Where I live, icing is a very rare encounter
(KMBO - Madison MS) though it does happen, just I have not had to scrub a
flight due to icing conditions. Can't speak for the northern folks.


I'm based out of Houston, so icing is even rarer for me - but when I
travel up north, it's an issue. I've seen a lot of people taking
chances with it. Personally, if I have the choice of flying low VFR
(say making the entire flight at 800-1200 ft) or going IFR in clouds
with the potential for icing, I'll choose low VFR every time.

Once I made a winter flight from Houston to New York, and it was IFR.
I made it a point to stay below the freezing level, with a way to bail
out if I couldn't stay above MIA and below the ice. Well, I made it -
but while I never doubted my ability escape the ice (I always had an
out) I wasn't sure I would make my destination until I was about 50
miles out. It was a 600+ nm leg. I could have been forced to land
short at any time. And with 300+ hp, I have some ability to deal with
a little ice.
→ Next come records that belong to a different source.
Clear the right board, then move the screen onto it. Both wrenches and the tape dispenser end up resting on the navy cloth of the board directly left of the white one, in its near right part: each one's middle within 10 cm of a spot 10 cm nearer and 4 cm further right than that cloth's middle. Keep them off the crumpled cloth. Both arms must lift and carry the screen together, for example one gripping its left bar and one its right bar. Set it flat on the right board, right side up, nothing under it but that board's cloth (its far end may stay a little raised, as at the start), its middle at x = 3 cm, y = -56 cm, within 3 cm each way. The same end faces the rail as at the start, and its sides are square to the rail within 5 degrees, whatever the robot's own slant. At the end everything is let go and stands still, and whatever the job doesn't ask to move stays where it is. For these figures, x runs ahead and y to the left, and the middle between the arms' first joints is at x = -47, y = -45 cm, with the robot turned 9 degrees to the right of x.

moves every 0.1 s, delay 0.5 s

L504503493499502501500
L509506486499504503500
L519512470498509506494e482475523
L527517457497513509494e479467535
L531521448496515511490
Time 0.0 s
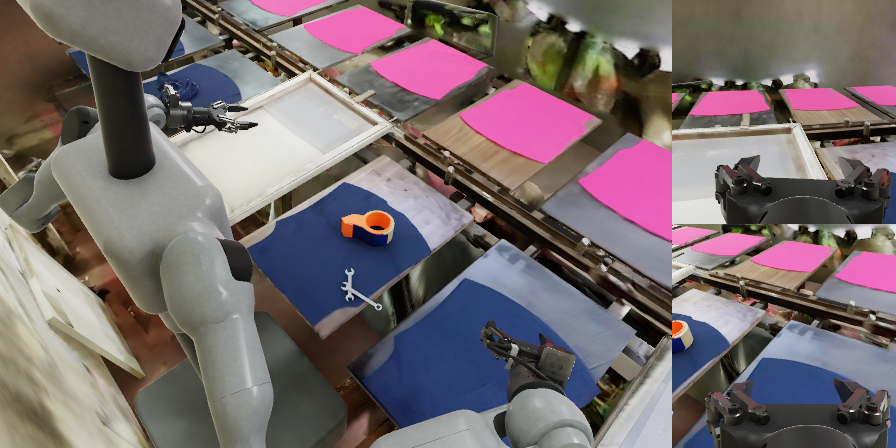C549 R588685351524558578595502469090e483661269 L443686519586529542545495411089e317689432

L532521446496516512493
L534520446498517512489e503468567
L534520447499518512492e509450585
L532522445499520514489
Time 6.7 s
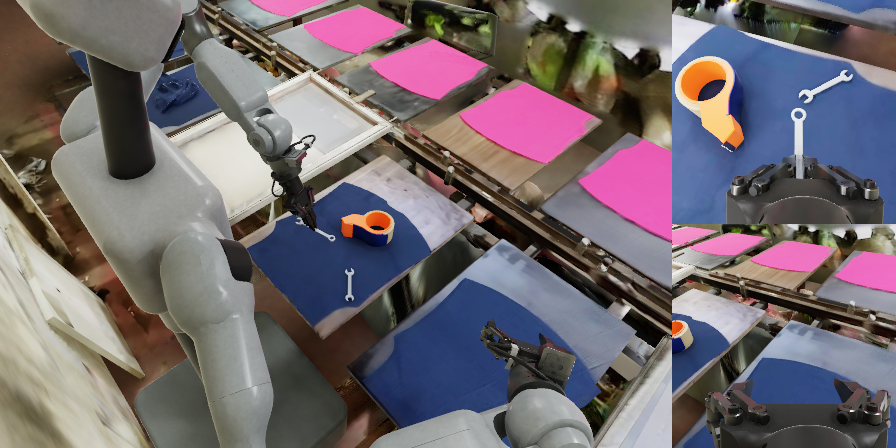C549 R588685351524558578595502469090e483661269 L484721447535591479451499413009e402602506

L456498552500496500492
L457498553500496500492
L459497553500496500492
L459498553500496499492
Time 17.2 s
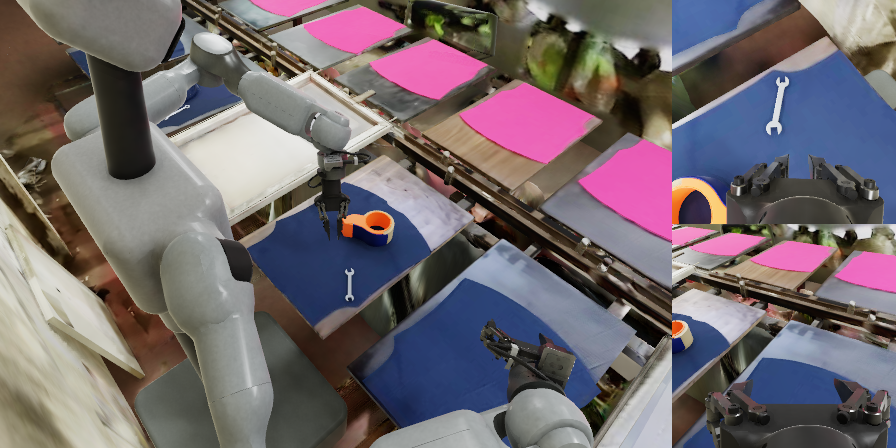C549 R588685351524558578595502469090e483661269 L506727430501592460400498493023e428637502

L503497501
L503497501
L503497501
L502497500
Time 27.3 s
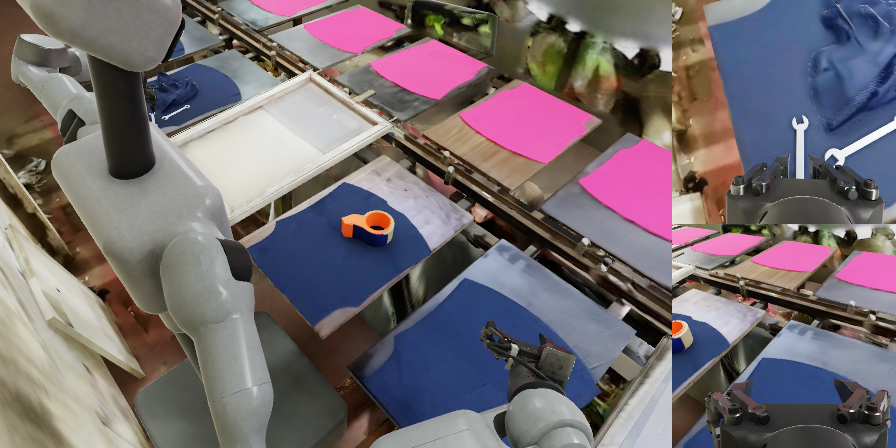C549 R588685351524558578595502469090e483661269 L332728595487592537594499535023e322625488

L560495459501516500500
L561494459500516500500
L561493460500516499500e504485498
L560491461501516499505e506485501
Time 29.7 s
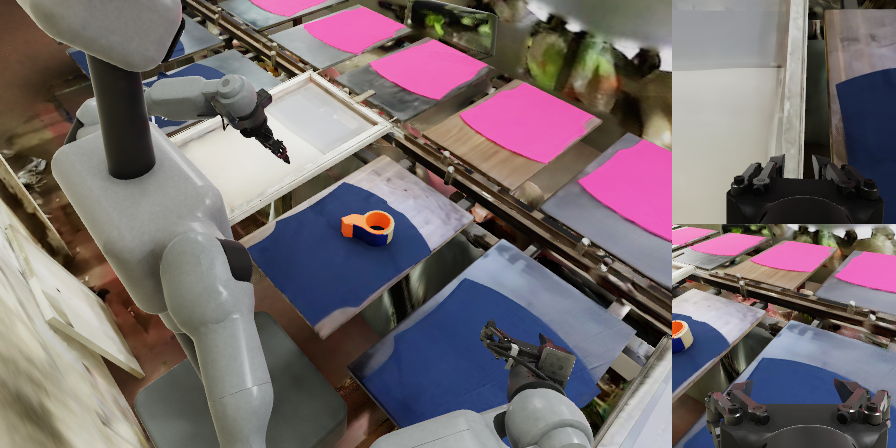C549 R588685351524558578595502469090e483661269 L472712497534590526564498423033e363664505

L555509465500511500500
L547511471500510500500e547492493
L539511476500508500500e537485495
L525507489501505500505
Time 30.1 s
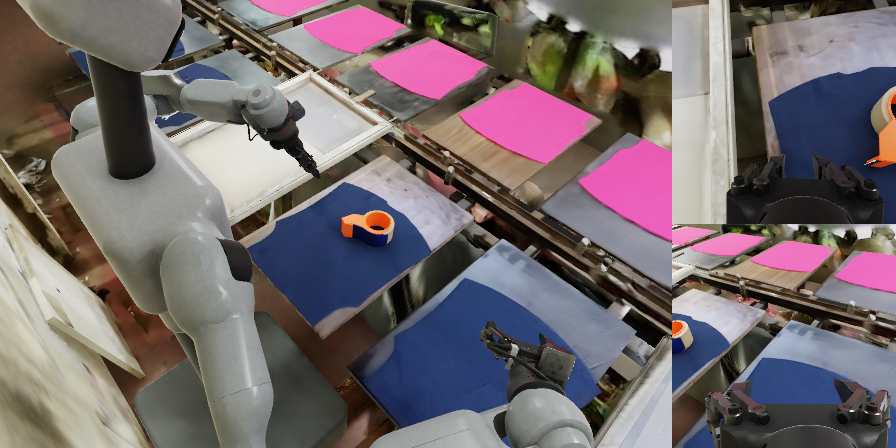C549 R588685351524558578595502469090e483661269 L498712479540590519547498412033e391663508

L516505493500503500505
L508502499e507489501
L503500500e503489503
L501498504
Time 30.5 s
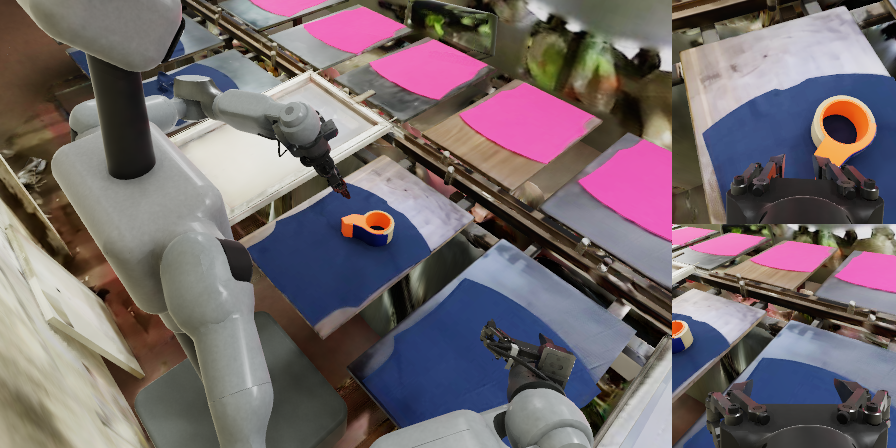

In my old 150 hp plane, I wouldn't have tried it.

Before my instrument ticket, I can't tell you how many XC flights I have
scrubbed due to benign IMC conditions.


Benign IMC - or just low VFR? These days, I see a lot of VFR pilots
who won't fly XC at 1000 AGL, never mind lower. It's a skill set, to
be sure, and not something to tackle if you don't know how, but I think
in the average Skyhawk-class airplane, it's often the safer, quicker,
more sensible option than filing IFR.

The difference is that you can take a training course in how to fly IFR
at the local flight school (or, better yet, the way Ron did it - with
PIC, which is expensive but worth it because it uses only experienced
instructors) but instruction in flying low VFR is rarely available
(never at the local flight school) and is generally reviled as scud
running.

In my experience, over 80% of the weather that is persistent (lasting
more than a few hours) actual IMC (ceilings consistently below 1000 ft
and/or visibilities consistently below 3 miles - and even some of that
weather can legally be flown VFR, with safety no worse than flying it
IFR in the average light single) is associated with either icing or
thunderstorms. Of course that can vary geographically.

The instrument rating is, more than anything, a tool for making
schedules more consistent. It is not a timesaver. I have well over
100 hours actual IMC, and I still have to say that the total time I
have saved in eliminated delays for weather is less than the time I
spent getting the rating and staying current.